We demonstrate here that genes can be rationally associated with plant traits through guilt-by-association in a gene network. For this purpose, we created AraNet, a genome-wide gene network for A. thaliana, a reference organism for flowering plants, including many crops. AraNet is the most extensive gene network for any plant thus far; gene annotations derived by network guilt-by-association extend substantially beyond current gene annotations. We validated the network’s predictive power by cross-validation tests, independent pathway and phenotype datasets, cell-specific expression datasets, and by experiments on computationally selected candidate genes.
AraNet generates at least two main types of testable hypotheses. The first type uses a set of genes known to be involved in a specific process as bait to find new genes involved in that process. This test is useful if the bait genes are well-connected (i.e.
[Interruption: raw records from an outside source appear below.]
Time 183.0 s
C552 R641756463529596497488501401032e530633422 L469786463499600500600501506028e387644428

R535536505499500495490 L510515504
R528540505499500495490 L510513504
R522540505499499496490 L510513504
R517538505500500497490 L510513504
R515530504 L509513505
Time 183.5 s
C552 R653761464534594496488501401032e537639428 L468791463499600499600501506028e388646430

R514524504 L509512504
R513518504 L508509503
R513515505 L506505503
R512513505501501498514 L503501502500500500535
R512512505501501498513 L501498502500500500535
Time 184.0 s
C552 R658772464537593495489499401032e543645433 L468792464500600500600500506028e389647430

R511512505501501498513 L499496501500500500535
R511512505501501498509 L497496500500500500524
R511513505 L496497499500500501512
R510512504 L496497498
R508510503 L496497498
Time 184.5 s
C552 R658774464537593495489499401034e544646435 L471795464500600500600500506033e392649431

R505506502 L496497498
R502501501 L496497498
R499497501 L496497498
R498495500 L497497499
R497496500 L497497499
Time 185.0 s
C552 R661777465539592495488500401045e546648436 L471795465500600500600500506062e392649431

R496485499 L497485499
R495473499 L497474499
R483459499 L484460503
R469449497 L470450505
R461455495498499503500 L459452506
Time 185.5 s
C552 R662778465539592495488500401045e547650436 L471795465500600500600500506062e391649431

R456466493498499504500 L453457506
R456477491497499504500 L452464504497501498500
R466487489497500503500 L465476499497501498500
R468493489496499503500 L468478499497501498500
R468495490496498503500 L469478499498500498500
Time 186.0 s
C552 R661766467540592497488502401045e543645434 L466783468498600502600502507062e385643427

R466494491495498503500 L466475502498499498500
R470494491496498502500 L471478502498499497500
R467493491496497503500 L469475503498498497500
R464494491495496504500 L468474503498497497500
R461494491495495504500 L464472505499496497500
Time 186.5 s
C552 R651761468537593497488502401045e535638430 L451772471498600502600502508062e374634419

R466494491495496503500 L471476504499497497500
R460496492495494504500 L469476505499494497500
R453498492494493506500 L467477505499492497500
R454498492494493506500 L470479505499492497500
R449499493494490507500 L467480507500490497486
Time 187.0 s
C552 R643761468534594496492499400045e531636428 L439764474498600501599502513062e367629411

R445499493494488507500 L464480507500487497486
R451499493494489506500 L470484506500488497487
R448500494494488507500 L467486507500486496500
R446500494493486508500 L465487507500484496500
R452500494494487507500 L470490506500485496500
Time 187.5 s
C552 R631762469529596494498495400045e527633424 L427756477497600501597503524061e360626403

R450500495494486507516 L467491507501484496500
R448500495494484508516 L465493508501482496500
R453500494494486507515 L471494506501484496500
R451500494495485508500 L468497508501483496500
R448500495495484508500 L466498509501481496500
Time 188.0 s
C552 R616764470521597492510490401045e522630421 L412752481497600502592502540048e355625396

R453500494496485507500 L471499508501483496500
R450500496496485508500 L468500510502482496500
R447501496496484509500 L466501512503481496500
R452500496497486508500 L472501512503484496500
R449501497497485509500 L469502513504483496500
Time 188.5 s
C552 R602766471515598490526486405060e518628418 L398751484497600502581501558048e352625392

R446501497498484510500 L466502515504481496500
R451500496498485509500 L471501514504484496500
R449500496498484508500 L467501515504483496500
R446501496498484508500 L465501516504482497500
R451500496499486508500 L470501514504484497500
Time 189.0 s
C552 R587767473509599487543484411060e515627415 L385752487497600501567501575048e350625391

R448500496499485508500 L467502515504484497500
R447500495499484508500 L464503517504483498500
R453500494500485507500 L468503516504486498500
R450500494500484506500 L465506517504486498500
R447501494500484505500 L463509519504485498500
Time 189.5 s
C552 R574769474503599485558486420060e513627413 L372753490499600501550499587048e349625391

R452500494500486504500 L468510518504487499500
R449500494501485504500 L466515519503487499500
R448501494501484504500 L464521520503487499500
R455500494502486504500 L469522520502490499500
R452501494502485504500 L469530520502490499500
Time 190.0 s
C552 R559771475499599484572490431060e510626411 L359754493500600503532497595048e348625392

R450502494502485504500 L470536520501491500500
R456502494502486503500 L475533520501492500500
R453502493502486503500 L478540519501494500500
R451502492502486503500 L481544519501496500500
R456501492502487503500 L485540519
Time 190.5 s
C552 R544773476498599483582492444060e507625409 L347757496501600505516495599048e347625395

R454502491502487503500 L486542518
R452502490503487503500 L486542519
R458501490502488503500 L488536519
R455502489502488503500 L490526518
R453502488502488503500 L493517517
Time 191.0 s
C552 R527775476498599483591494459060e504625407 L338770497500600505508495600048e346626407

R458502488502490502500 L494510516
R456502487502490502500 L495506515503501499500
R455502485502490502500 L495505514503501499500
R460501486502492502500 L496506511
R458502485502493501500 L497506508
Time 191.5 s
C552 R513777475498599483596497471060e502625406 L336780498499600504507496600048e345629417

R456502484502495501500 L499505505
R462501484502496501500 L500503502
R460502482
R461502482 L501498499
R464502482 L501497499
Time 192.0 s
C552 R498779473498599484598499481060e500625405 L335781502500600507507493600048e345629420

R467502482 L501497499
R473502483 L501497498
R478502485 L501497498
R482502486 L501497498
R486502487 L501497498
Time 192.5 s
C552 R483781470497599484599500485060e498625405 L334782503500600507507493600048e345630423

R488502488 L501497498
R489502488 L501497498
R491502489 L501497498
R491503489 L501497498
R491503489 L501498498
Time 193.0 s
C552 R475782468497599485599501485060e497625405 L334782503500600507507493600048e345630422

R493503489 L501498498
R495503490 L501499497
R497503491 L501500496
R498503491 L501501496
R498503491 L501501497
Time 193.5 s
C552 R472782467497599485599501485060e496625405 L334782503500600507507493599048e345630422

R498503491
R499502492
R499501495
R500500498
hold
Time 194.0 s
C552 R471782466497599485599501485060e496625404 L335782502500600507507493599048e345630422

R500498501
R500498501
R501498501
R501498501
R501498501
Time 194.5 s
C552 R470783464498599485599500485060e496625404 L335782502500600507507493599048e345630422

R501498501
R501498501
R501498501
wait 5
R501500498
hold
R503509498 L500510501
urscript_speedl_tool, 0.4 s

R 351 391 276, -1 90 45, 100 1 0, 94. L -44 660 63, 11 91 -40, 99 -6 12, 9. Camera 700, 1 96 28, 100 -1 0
, high AUC). We used the set of genes conferring seed pigmentation defects (AUC = 0.68) as bait and found a 10-fold enrichment in identifying mutants with comparable phenotypes. Of the 318 GO biological processes with ≥5 genes, ~43% have AUCs of at least 0.68 (Supplementary Table 14
), suggesting that AraNet will be useful in identifying new genes in nearly half of these biological processes. In practice, this translates into identifying a small set of new genes from a relatively limited scale screen of the top network-predicted candidates (e.g., computer simulations suggest finding an average of 4-7 novel genes from tests of the top 200 candidates for biological processes with AUC >0.6; Supplementary Fig. 12
). The second type of hypotheses involves predicting functions for uncharacterized genes. We assayed predicted phenotypes for three uncharacterized genes, two of which showed phenotypes in the predicted processes, response to drought and meristem development. There are 4,479 uncharacterized genes in AraNet (30% of protein-coding genes) with links to characterized genes, suggesting broad utility for AraNet in identifying candidate functions. Both of these modes of operation can be easily performed on the AraNet website.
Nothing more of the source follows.